The 50 minutes were over. Greenwood’s class seemed stunned, though appreciative. Rather than making the usual quick and noisy exodus, they wan­dered out of the room silently. The chemist had given a master class, but more important, he had conveyed a view of science as a form of human action involving complexity, ambiguity, creativity, group dynamics, and many prag­matic concessions to the limitations imposed by the time and resources avail­able. Rather than diminishing or demystifying science, this view helps us understand that science is a way of behaving, a way of acting in relation to the nonhuman and human worlds that has resulted in remarkable improvements in our understanding of how those worlds work and our ability to change the state of those worlds. Good scientific practice centers on constant cycles of thought and action.

Something the chemist did not mention at any point was prediction. Although it was dear that a good explanation could be used to generate a prior idea of the way the data should be arrayed if the explanation were to hold, he did not stress prediction itself as a core element in science. Rather, he empha­sized explanation. Yet, commonsense views of science almost always equate science with prediction. We believe the chemist was right to deemphasize prediction as a fundamental criterion for science.

Scientists seek to explain arrays of data. Predicting the expected array of data under given conditions is a powerful way of testing explanations, but the goal is having an explanation that makes sense. Another way prediction is pro­ductively used is when engineers, in attempting to solve an important problem, design an apparatus or system that they “predict” will solve the problem. Here the prediction is the vision they have of the ideal outcome that guides their developmental process.

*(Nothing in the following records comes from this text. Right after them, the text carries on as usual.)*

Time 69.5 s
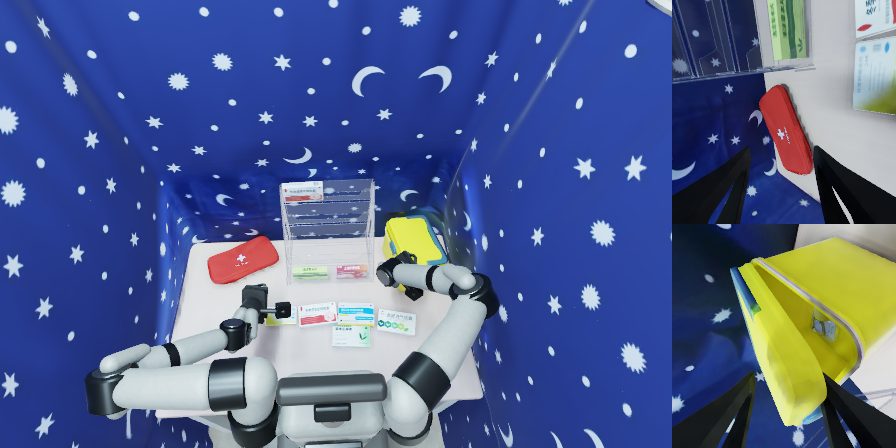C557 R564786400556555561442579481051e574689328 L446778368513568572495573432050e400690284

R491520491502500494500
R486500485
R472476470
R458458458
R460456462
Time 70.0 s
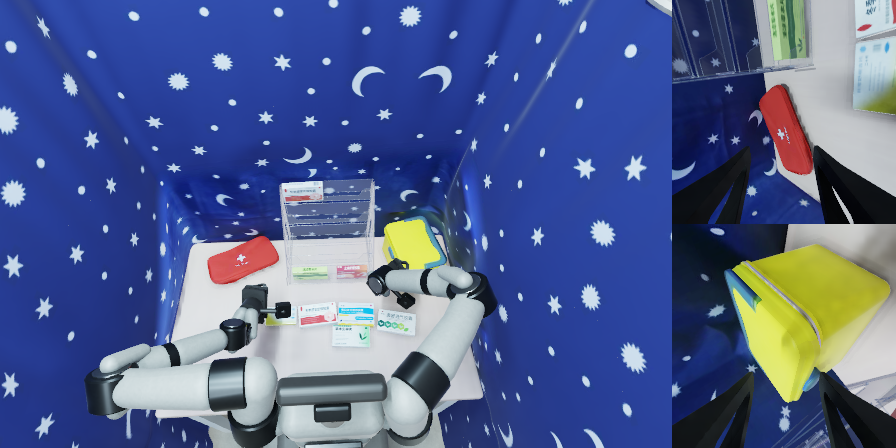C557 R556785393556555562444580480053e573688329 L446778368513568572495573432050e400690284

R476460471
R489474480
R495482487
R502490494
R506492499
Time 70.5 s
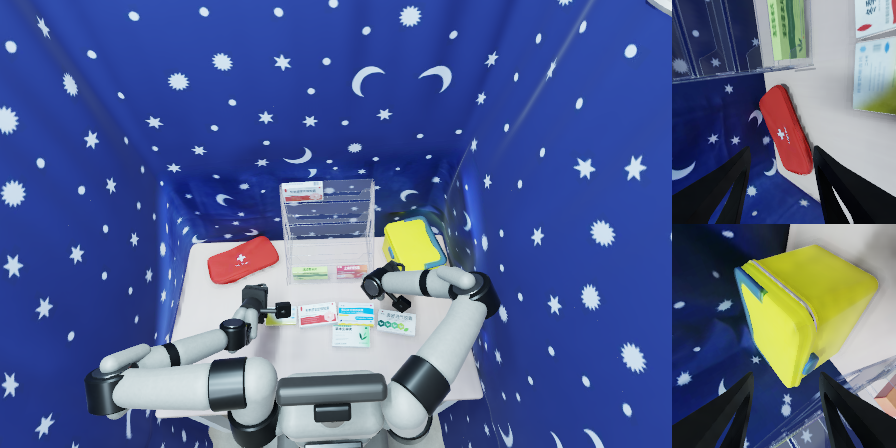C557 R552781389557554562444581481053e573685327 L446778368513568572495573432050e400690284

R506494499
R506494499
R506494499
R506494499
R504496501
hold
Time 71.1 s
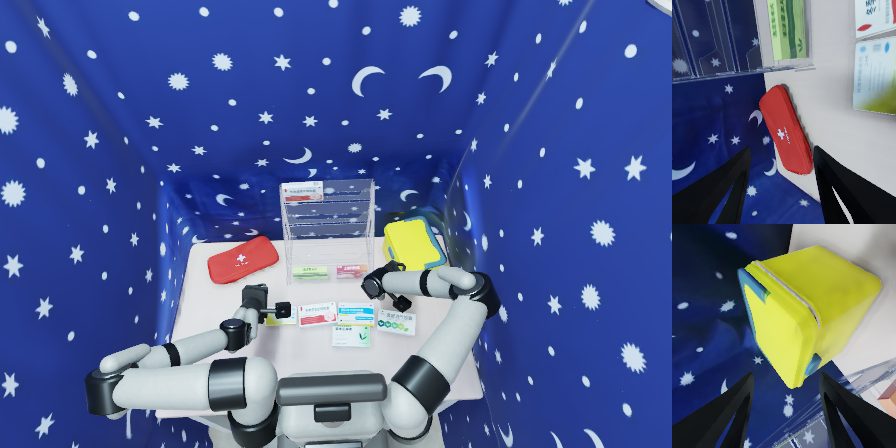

Prediction is a tool to be used in this effort, and its use varies a great deal with the conditions. Under some conditions, prediction, in the ordinary sense, is out of the question, as in the historical studies of evolution.8 Under other conditions, predictions take the form of statistical generalizations about huge populations and cannot accurately capture what is happening in particular segments of those populations. In other situations, predictive activity takes the form of intervening in the phenomenon under study to change its state in a desired direction. This is precisely what the experimental method in science does and what AR aims to achieve in the social world.

The chemist’s view matches closely with our experiences of scientists and engineers at work. It puts them, as human actors, at the center of the combined social-research activity that is science. He made it dear that scientists and engineers are not the enactors of some abstract, perfect, determinate system. The chemist conveyed to the students that scientific method is a form of social behavior, a form that is not foolproof, but one that uses human capabilities to pose questions and attempts to examine those questions through rational but fully social inquiry. He stressed the need to recognize the significant gaps and imperfections in any process of this sort, and he affirmed that human judg­ment, creativity, and social interaction are an intrinsic part of the process.

Repeatedly, he emphasized that science is a collective activity carried out by members of research teams within a larger scientific community. The larger community provides the literature on which the research is built to some degree, as well as the resources used to carry out the research. The research team and the laboratory form a complex, dynamic social system of people act­ing on phenomena and sharing their thoughts within the pragmatic limita­tions set by the availability of key resources and the dynamics of the human relationships involved.